WonenBreburg wil ook dat [huurder 1] en [huurder 2] worden veroordeeld tot het betalen van een maandelijks bedrag van € 577,44, of zoveel hoger als bij een wettelijke huurverhoging zou zijn toegelaten, vanaf de maand juni 2024 tot het moment dat [huurder 1] en [huurder 2] de woning ontruimen. Dit is de huurprijs per maand en na het ontbinden van de huurovereenkomst is dit een gebruiksvergoeding voor de tijd dat zij nog in de woning verblijven. [huurder 1] heeft deze vordering niet weersproken, zodat deze kan worden toegewezen. Dit heeft ook te gelden voor de wettelijke rente hierover. Omdat vast is komen te staan dat [huurder 2] al meerdere jaren niet meer in de woning woonachtig is en geoordeeld is dat hij de achterstand ook niet hoeft te betalen om die reden, zal de vordering ten aanzien van hem worden afgewezen.

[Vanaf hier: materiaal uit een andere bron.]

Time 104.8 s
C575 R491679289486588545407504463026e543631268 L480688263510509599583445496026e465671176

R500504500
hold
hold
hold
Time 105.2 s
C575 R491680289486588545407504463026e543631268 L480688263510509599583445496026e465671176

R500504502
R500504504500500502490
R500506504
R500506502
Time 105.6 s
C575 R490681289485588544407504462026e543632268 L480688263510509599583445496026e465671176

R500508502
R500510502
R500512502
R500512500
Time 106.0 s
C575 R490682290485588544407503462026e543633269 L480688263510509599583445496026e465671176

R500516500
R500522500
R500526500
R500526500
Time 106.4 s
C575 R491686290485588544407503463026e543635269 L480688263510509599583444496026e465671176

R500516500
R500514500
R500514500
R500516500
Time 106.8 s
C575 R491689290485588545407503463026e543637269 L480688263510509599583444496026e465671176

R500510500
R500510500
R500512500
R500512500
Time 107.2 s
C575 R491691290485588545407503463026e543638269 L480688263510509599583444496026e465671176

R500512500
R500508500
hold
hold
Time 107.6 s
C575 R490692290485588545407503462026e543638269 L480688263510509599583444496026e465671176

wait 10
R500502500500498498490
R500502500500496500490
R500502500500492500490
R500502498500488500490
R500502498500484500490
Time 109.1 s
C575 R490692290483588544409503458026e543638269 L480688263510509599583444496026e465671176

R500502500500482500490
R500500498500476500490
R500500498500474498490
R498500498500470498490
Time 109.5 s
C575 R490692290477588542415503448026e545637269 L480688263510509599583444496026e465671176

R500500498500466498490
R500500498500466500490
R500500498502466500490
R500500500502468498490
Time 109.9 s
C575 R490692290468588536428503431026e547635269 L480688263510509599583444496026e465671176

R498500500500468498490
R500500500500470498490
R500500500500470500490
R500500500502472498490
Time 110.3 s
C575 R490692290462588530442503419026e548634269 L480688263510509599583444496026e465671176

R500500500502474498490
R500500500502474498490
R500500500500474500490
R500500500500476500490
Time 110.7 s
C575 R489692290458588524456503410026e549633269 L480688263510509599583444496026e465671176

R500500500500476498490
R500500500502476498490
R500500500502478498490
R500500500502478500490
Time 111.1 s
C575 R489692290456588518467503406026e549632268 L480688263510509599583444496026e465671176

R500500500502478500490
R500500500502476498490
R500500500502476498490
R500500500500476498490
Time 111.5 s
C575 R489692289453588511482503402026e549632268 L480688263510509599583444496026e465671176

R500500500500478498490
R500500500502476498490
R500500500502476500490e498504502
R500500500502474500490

Buitengerechtelijke incassokosten
5.9.
WonenBreburg vordert vergoeding van buitengerechtelijke incassokosten van € 209,54 (inclusief btw). De hoogte van de vordering zal worden getoetst aan het Besluit vergoeding voor buitengerechtelijke incassokosten (hierna: het Besluit). Het gevorderde bedrag komt overeen met het in het Besluit bepaalde tarief en zal worden toegewezen
.
Hoewel [huurder 2] niet meer woonachtig is in de woning staat hij nog wel als huurder op de huurovereenkomst vermeld. Niet is gebleken dat hij die overeenkomst deugdelijk heeft opgezegd en WonenBreburg heeft daardoor op goede gronden [huurder 2] in rechte betrokken. Daarom zal de hoofdelijke veroordeling ten aanzien van de buitengerechtelijke incassokosten worden toegewezen.
Proceskosten
5.10.
In deze procedure is [huurder 1] in het ongelijk gesteld en [huurder 2] is deels in het ongelijk gesteld. Om dezelfde reden als vermeld in overweging 5.9 moeten [huurder 1] en [huurder 2] de proceskosten (inclusief nakosten) betalen. Die proceskosten van WonenBreburg worden begroot op:
  • kosten van dagvaarding € 274,78 (2 exploten x € 137,39)
  • griffierecht € 372,00
  • salaris gemachtigde € 408,00 (2 punten x € 204,00)
  • nakosten € 102,00
____________
Totaal: € 1.156,78

6.De beslissing

De kantonrechter
6.1.
ontbindt met ingang van de dag na heden de huurovereenkomst tussen partijen,
6.2.
veroordeelt [huurder 1] om het gehuurde binnen veertien dagen na betekening van dit vonnis met alle zich daarin bevindende personen en zaken – voor zover die eigendom zijn van [huurder 1] – te verlaten en te ontruimen en vervolgens ontruimd en verlaten te houden en onder overgave van de sleutels en hetgeen verder behoort, ter vrije en algehele beschikking van WonenBreburg te stellen,
6.3.
veroordeelt [huurder 1] om aan WonenBreburg te betalen:
- een bedrag van € 1.733,94 aan huurachterstand, verschenen rente van € 69,86 tot 21 mei 2024, te vermeerderen met de wettelijke rente over € 1.733,94, te berekenen vanaf 22 mei 2024 tot volledige betaling daarvan, en met inachtneming van tussentijdse betalingen,
- een bedrag van € 577,44, of zoveel hoger als bij een wettelijke huurverhoging is toegelaten, voor elke maand vanaf juni 2024 dat [huurder 1] het gehuurde in gebruik houdt,
6.4.
veroordeelt [huurder 1] en [huurder 2] hoofdelijk, en wel zo dat wanneer de een betaalt, de ander zal zijn bevrijd, om aan WonenBreburg te betalen een bedrag van € 209,54 aan buitengerechtelijke incassokosten,
6.5.
veroordeelt [huurder 1] en [huurder 2] hoofdelijk, en wel zo dat wanneer de een betaalt, de ander zal zijn bevrijd, in de proceskosten van € 1.156,78, te betalen binnen veertien dagen na aanschrijving daartoe, te vermeerderen met de kosten van betekening als [huurder 1] niet tijdig aan de veroordelingen voldoet en het vonnis daarna wordt betekend,
6.6.
verklaart dit vonnis tot zover uitvoerbaar bij voorraad,
6.7.
wijst het meer of anders gevorderde af.
Dit vonnis is gewezen door mr. Rouwen en in het openbaar uitgesproken op 13 november 2024.